Шрифт:
– Мышимейдэстэ, зол дайн ман ваксн ви а цыбалэ [26] , – кричит Соня к удовольствию торчащих на заборах ничего не понимающих, но умирающих от любопытства соседей. Затем наступает период примирения, обе сидят в обнимку и плачут: опять та же история, Хона беременна и не хочет иметь ребенка, потому что вообще собирается развестись. Снова в ходу хинин, знахарские настойки, баня. Совсем плохо приходится следующему поколению, рвущемуся в мир: не дают ему ходу, травят на корню.
26
Мышимед (идиш): выкрест. Мышимейдэстэ – выкрест женского рода. «Зол дайн ман ваксн ви а цыбалэ» (идиш) – чтобы муж твой рос, как луковица (головой в землю).

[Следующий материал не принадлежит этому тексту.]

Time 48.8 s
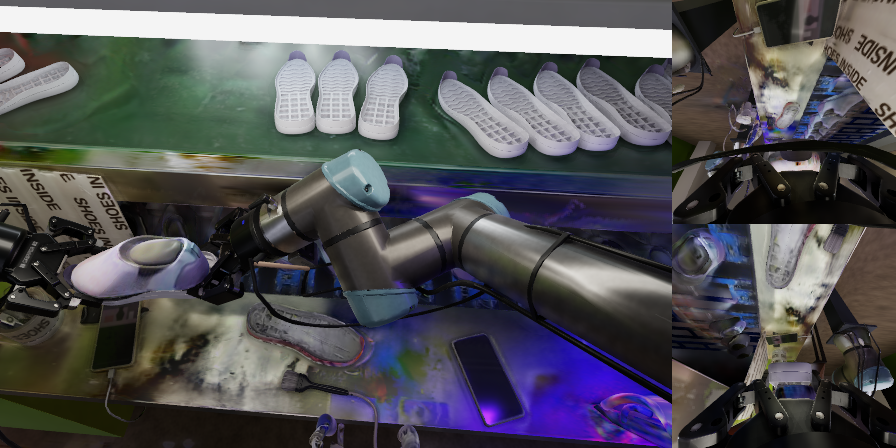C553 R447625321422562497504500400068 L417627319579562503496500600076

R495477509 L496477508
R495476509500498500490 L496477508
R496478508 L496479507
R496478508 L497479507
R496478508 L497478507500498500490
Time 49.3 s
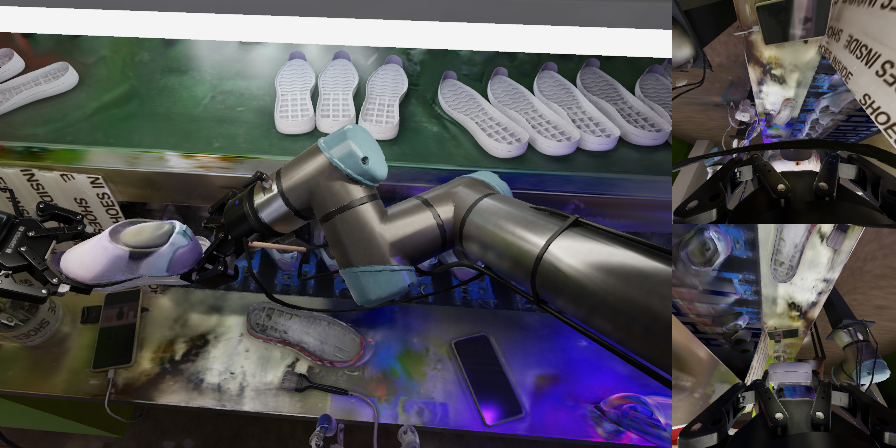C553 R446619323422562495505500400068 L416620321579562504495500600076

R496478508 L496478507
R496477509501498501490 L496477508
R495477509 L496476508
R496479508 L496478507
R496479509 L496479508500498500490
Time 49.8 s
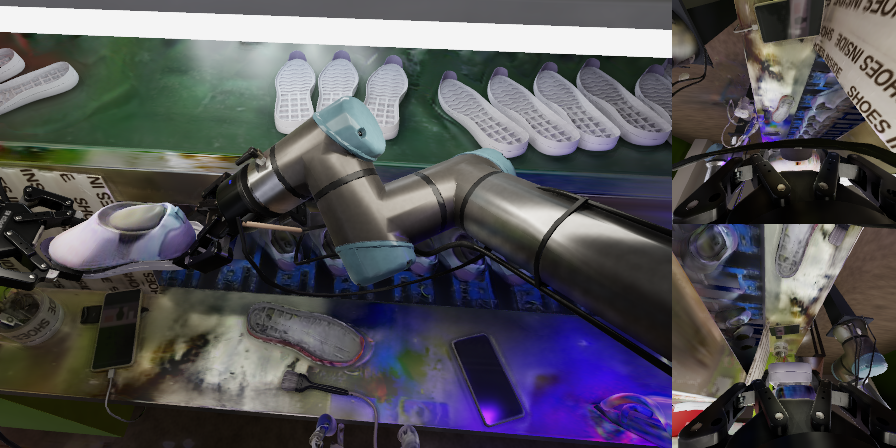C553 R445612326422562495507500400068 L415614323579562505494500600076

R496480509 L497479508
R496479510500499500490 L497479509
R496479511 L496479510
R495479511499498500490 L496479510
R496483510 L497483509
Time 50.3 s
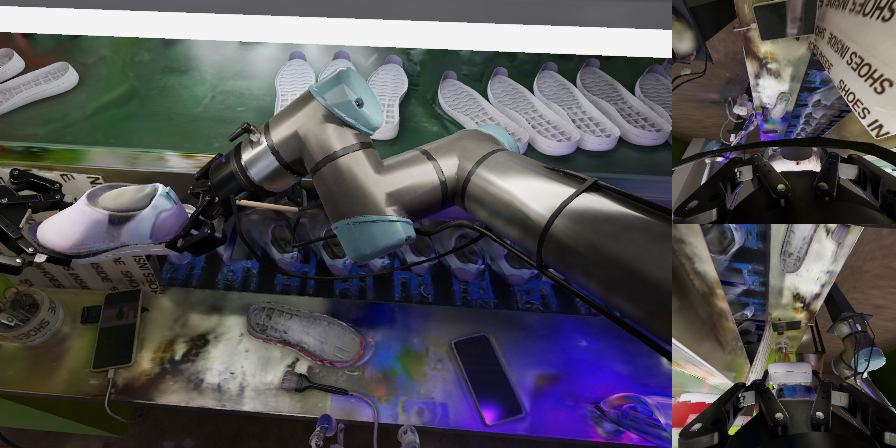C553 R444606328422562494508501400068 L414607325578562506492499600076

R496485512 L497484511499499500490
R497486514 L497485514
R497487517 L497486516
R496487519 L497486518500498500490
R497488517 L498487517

А за домом уже стоит сплошной грохот ледохода, пальба и треск, и я убегаю от угарного шума скандалов и варева на берег, в грохочущее безлюдье, пристально вглядываюсь в белый хаос: льдины в слепой ярости налезают одна на другую, топят друг друга, грызут, рвутся по течению – куда, зачем? К чему эта бесцельность остервенения и гибельных страстей? Из единственного желания быстрее проскочить, чтоб раствориться, исчезнуть? Медленно удаляюсь к иному, вдали ковко-металлическому звуку, в котором, как в ядре, свернута такая допотопная и привлекательная кузница, вокруг нее, дымясь, тает снег, а внутри плющится металл, подобный нити чистого пламени, и пространство вокруг высоко и гулко, как молодость, и образы подворачиваются под руку с пугающей легкостью, а далее, над полями, за городом, облака, клубящиеся и замирающие над моей молодостью предварительной калькой, черновыми набросками. Солнце отражается в тихих стеклах мартовской воды, в садах, подобно водоемам, налитых пресной свежестью тающего снега. Легкий порыв ветра приносит звуки фортепьяно, вероятно, со стороны музыкальной школы: кто-то гулко пробежался гаммой по клавиатуре, мгновенно соединив глубинным смыслом небо, облака, оголенные сады.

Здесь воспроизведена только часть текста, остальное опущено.